OLIVE BRANCH
Veteran San Antonio chef relaunches healthy olive leaf tea brand

Olia is expected to land on Texas grocery shelves by the fall.
Forget matcha, yaupon, and yerba mate; a buzzy new beverage may soon be flying off grocery store shelves. San Antonio chef and entrepreneur Chris Cook has relaunched his olive leaf iced tea company, Special Leaf, as Olia, with an eye towards national distribution.
Cook, a veteran of San Antonio restaurants and co-founder of nonprofit Chefs Cooperatives, first envisioned the brand while working at Sandy Oaks Olive Orchard in Elmendorf. But the idea really took hold after he was diagnosed with rheumatoid arthritis. Olive leaf tea became part of a lifestyle and dietary regimen that helped him avoid a lifetime on prescription meds.
While Cook doesn’t claim Olia is a cure-all, he does tout its many healthy benefits. The drink is high in polyphenol oleuropein, a naturally occurring compound shown to have antioxidant, anti-inflammatory, and cardioprotective benefits in clinical trials. Oleuropein, also found in extra virgin olive oil, is one of the reasons why the Mediterranean diet is celebrated.
Cook says his olive leaf tea also happens to have a boatload of antioxidants — up to 14 times that of green tea.
“We have an unmatched antioxidant level compared to most anything on [the] shelf,” says Cook.
Olia isn’t just a rebrand of Special Leaf, first launched in 2018, although it does have snazzy new branding. Cook says he tinkered with the formulation. Each of the three 12-ounce flavors — citrus honey jasmine, tangerine ginger, and raspberry lemon — is under 40 calories, has no artificial ingredients, and maxes out at seven grams of sugar from agave, stevia, and cane sugar. Plus, the sparkling sippers offer some zip.
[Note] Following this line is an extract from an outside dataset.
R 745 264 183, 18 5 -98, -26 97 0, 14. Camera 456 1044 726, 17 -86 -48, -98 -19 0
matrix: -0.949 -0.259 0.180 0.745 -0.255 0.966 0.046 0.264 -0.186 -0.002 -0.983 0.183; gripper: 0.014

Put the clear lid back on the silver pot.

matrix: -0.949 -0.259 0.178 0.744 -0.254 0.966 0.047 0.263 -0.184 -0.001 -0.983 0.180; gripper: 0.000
“There’s no caffeine naturally in our teas, but during consumption, it helps to boost your metabolism sustainably, so there’s no crash,” explains Cook.
Olia is now in the midst of a crowdsourced fundraising campaign with a threshold as low as $100. The campaign gives everyday investors the chance to get in on the red-hot functional beverage market, a category that has increasingly become popular with Millennials and Zoomers who are turning away from booze.
Whether they have a financial stake or not, San Antonians will soon be able to load up their carts with Olia cans. Cook says production begins in August and the drink is expected to return to local grocers in the fall.